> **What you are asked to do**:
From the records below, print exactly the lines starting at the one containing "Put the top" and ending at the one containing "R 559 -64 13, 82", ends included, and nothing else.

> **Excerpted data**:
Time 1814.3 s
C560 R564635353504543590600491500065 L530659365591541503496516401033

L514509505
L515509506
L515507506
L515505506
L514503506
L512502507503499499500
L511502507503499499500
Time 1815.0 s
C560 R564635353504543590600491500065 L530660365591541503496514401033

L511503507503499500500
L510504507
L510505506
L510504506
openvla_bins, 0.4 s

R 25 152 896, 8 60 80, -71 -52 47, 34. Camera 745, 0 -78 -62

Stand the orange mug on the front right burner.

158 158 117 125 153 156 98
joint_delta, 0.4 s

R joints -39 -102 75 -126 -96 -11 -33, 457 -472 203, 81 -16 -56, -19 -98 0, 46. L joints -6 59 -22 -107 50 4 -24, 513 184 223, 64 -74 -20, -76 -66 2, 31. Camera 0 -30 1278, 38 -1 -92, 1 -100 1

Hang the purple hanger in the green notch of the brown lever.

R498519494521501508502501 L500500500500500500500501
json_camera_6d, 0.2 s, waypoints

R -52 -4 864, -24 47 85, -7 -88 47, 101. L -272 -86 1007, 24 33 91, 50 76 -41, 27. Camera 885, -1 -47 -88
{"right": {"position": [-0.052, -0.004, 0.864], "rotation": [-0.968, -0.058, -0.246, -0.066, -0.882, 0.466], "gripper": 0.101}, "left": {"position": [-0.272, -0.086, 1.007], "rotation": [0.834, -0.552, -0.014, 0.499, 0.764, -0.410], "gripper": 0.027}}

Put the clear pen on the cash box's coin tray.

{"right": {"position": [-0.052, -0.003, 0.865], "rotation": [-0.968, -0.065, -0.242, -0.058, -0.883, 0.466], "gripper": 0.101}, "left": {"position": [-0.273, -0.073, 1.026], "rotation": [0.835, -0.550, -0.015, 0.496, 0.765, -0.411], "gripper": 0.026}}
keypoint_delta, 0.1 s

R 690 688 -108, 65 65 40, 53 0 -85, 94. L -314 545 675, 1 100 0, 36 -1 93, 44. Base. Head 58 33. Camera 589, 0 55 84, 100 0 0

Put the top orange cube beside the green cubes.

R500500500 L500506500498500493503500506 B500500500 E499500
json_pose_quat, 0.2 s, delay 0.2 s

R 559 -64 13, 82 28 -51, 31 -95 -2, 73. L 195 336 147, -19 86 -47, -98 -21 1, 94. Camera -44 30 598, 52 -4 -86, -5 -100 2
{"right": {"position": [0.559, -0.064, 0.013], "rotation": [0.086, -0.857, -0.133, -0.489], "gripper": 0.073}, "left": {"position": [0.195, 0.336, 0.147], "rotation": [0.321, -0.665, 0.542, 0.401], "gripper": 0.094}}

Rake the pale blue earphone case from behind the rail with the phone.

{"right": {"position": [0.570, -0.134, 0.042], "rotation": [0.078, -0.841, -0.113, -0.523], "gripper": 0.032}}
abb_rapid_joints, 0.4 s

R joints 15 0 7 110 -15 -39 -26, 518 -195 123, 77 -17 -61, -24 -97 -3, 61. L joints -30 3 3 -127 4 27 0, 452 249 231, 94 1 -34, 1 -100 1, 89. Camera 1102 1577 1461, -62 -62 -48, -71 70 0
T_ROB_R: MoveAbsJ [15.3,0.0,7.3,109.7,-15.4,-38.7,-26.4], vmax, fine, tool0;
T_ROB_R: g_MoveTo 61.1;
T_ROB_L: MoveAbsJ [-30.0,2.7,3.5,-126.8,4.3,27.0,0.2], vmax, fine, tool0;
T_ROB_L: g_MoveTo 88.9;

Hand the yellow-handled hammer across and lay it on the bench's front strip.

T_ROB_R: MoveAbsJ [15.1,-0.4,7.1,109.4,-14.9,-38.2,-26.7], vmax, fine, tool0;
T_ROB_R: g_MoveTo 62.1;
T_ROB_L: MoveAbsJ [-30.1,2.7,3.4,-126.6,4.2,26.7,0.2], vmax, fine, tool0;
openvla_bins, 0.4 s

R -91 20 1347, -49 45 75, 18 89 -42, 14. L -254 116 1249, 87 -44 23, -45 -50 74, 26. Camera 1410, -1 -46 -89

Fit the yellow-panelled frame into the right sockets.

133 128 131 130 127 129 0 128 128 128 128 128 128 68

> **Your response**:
Put the top orange cube beside the green cubes.

R500500500 L500506500498500493503500506 B500500500 E499500
json_pose_quat, 0.2 s, delay 0.2 s

R 559 -64 13, 82 28 -51, 31 -95 -2, 73. L 195 336 147, -19 86 -47, -98 -21 1, 94. Camera -44 30 598, 52 -4 -86, -5 -100 2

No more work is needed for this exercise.